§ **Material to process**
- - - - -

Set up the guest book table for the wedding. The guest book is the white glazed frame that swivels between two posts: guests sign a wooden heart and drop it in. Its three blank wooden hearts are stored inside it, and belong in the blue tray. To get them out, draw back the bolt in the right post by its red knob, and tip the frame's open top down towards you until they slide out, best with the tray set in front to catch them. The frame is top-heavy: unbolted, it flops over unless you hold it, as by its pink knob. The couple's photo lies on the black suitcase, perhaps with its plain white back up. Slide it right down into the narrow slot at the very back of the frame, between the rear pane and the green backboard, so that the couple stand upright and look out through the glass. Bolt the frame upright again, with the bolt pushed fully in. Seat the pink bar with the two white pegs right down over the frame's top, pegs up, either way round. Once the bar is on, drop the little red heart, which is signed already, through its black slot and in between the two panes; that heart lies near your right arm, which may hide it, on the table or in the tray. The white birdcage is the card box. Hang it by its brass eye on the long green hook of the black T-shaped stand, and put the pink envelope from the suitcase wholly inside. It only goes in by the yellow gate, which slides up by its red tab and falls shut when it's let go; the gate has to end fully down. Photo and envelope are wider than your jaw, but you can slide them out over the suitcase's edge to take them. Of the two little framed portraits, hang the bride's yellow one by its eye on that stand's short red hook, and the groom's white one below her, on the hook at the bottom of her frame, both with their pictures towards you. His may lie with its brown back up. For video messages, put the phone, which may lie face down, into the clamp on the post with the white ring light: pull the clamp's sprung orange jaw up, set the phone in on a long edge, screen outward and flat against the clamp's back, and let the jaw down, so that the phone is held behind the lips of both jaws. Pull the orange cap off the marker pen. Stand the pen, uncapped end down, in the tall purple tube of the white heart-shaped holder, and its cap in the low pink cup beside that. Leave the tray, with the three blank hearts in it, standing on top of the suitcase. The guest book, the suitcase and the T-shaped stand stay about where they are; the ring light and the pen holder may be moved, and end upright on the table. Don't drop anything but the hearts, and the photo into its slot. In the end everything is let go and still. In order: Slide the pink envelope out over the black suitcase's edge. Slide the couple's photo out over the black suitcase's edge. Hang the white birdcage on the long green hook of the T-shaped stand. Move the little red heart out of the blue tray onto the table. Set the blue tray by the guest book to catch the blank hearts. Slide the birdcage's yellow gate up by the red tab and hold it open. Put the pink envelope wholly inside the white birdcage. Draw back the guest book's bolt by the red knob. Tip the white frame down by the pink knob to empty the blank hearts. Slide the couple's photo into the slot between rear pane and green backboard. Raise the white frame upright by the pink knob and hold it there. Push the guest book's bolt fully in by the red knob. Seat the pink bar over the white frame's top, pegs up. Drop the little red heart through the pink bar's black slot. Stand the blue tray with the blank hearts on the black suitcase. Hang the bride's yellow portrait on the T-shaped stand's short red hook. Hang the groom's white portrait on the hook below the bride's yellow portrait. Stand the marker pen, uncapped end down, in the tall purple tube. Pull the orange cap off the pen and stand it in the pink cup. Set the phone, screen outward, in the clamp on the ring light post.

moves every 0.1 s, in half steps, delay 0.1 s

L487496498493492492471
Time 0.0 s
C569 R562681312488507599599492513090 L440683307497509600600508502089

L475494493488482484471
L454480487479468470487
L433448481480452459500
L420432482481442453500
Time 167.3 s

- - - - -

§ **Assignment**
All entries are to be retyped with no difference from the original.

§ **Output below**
Set up the guest book table for the wedding. The guest book is the white glazed frame that swivels between two posts: guests sign a wooden heart and drop it in. Its three blank wooden hearts are stored inside it, and belong in the blue tray. To get them out, draw back the bolt in the right post by its red knob, and tip the frame's open top down towards you until they slide out, best with the tray set in front to catch them. The frame is top-heavy: unbolted, it flops over unless you hold it, as by its pink knob. The couple's photo lies on the black suitcase, perhaps with its plain white back up. Slide it right down into the narrow slot at the very back of the frame, between the rear pane and the green backboard, so that the couple stand upright and look out through the glass. Bolt the frame upright again, with the bolt pushed fully in. Seat the pink bar with the two white pegs right down over the frame's top, pegs up, either way round. Once the bar is on, drop the little red heart, which is signed already, through its black slot and in between the two panes; that heart lies near your right arm, which may hide it, on the table or in the tray. The white birdcage is the card box. Hang it by its brass eye on the long green hook of the black T-shaped stand, and put the pink envelope from the suitcase wholly inside. It only goes in by the yellow gate, which slides up by its red tab and falls shut when it's let go; the gate has to end fully down. Photo and envelope are wider than your jaw, but you can slide them out over the suitcase's edge to take them. Of the two little framed portraits, hang the bride's yellow one by its eye on that stand's short red hook, and the groom's white one below her, on the hook at the bottom of her frame, both with their pictures towards you. His may lie with its brown back up. For video messages, put the phone, which may lie face down, into the clamp on the post with the white ring light: pull the clamp's sprung orange jaw up, set the phone in on a long edge, screen outward and flat against the clamp's back, and let the jaw down, so that the phone is held behind the lips of both jaws. Pull the orange cap off the marker pen. Stand the pen, uncapped end down, in the tall purple tube of the white heart-shaped holder, and its cap in the low pink cup beside that. Leave the tray, with the three blank hearts in it, standing on top of the suitcase. The guest book, the suitcase and the T-shaped stand stay about where they are; the ring light and the pen holder may be moved, and end upright on the table. Don't drop anything but the hearts, and the photo into its slot. In the end everything is let go and still. In order: Slide the pink envelope out over the black suitcase's edge. Slide the couple's photo out over the black suitcase's edge. Hang the white birdcage on the long green hook of the T-shaped stand. Move the little red heart out of the blue tray onto the table. Set the blue tray by the guest book to catch the blank hearts. Slide the birdcage's yellow gate up by the red tab and hold it open. Put the pink envelope wholly inside the white birdcage. Draw back the guest book's bolt by the red knob. Tip the white frame down by the pink knob to empty the blank hearts. Slide the couple's photo into the slot between rear pane and green backboard. Raise the white frame upright by the pink knob and hold it there. Push the guest book's bolt fully in by the red knob. Seat the pink bar over the white frame's top, pegs up. Drop the little red heart through the pink bar's black slot. Stand the blue tray with the blank hearts on the black suitcase. Hang the bride's yellow portrait on the T-shaped stand's short red hook. Hang the groom's white portrait on the hook below the bride's yellow portrait. Stand the marker pen, uncapped end down, in the tall purple tube. Pull the orange cap off the pen and stand it in the pink cup. Set the phone, screen outward, in the clamp on the ring light post.

moves every 0.1 s, in half steps, delay 0.1 s

L487496498493492492471
Time 0.0 s
C569 R562681312488507599599492513090 L440683307497509600600508502089

L475494493488482484471
L454480487479468470487
L433448481480452459500
L420432482481442453500
Time 167.3 s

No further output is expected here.